The Black Echo opens with LAPD Homicide Detective Harry Bosch being called out one night to investigate a suspicious death. The body of a dead junkie has been found inside a large pipe above the Mulholland Dam. Everyone seems to think it's a simple case of overdose and are ready to write it off. Harry might be inclined to do the same, except there's something familiar about the dead man. Staring into his face, Bosch begins to suspect something that is finally confirmed by a tattoo on the man's shoulder: Harry knows him.
The remains are that of one Billy Meadows, a man Bosch knew a lifetime ago in the jungles of Vietnam. The two served together as "tunnel rats," scared young men whose specialty was searching the underground warrens of the Vietcong that lay beneath so many Vietnamese villages. That shock of recognition is enough to prompt Bosch to investigate further and more closely that he probably otherwise would have. Before long he discovers that not only was Meadows murdered, but prior to his death he had been part of successful scheme to tunnel into the vault of a bank and make off with millions.
Before becoming a mystery author, Connelly was a Pulitzer prize-winning reporter for the Los Angeles Times. His experience as a journalist shows in his ability to grab the reader quickly with concise, descriptive prose. Connelly enables you not only to see through the eyes of his detective, but to feel what it's like to be in his skin. When Bosch has nightmares about being back in those Vietnamese tunnels, the author makes sure you smell the sweat.
Connelly also demonstrates time and again how well he knows the territory. Whether he's taking us into the halls of Parker Center, the homicide desk at the Hollywood station, or the smoky rooms of a downtown Las Vegas casino, he gets all the sights, sounds, and smells just right, giving the aura of reality and believability to his fiction.
When it was first released, The Black Echo won a well-deserved Edgar Award for Best First Mystery Novel. Back then, nobody knew that Michael Connelly was embarking on what was going to become such a superb series, the finest to emerge within the past decade. Even from the beginning, though, the author wrote with a firm and confident hand, weaving a masterful web of deceit with his flawed, haunted detective right at the middle of it.

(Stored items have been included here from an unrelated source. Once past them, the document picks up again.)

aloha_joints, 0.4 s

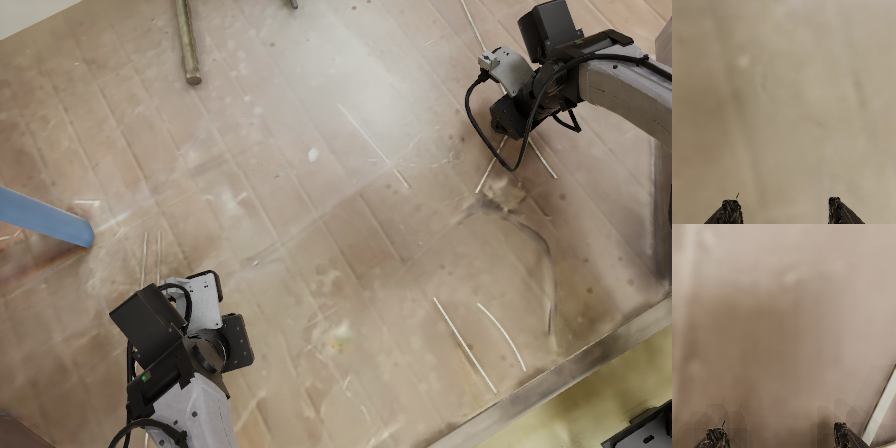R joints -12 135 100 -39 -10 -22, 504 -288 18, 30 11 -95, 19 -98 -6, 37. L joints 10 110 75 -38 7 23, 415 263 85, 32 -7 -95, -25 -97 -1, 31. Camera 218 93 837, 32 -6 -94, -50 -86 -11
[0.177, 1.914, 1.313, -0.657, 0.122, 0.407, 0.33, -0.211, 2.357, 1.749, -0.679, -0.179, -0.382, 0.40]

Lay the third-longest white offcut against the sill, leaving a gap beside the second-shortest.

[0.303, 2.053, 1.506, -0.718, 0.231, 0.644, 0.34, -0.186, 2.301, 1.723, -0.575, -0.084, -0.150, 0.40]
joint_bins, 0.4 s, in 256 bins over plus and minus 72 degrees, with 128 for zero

Along with Lawrence Block's Matt Scudder, Harry Bosch is the most intriguing detective in the mystery genre today. Connelly hits all the right notes with his protagonist, striking a fine balance between weary cynicism, vulnerability, and investigative brilliance. He remains endlessly fascinating, never failing to pique the reader's interest in both his professional and personal lives. The whole series (now numbering ten volumes) should be read and savored.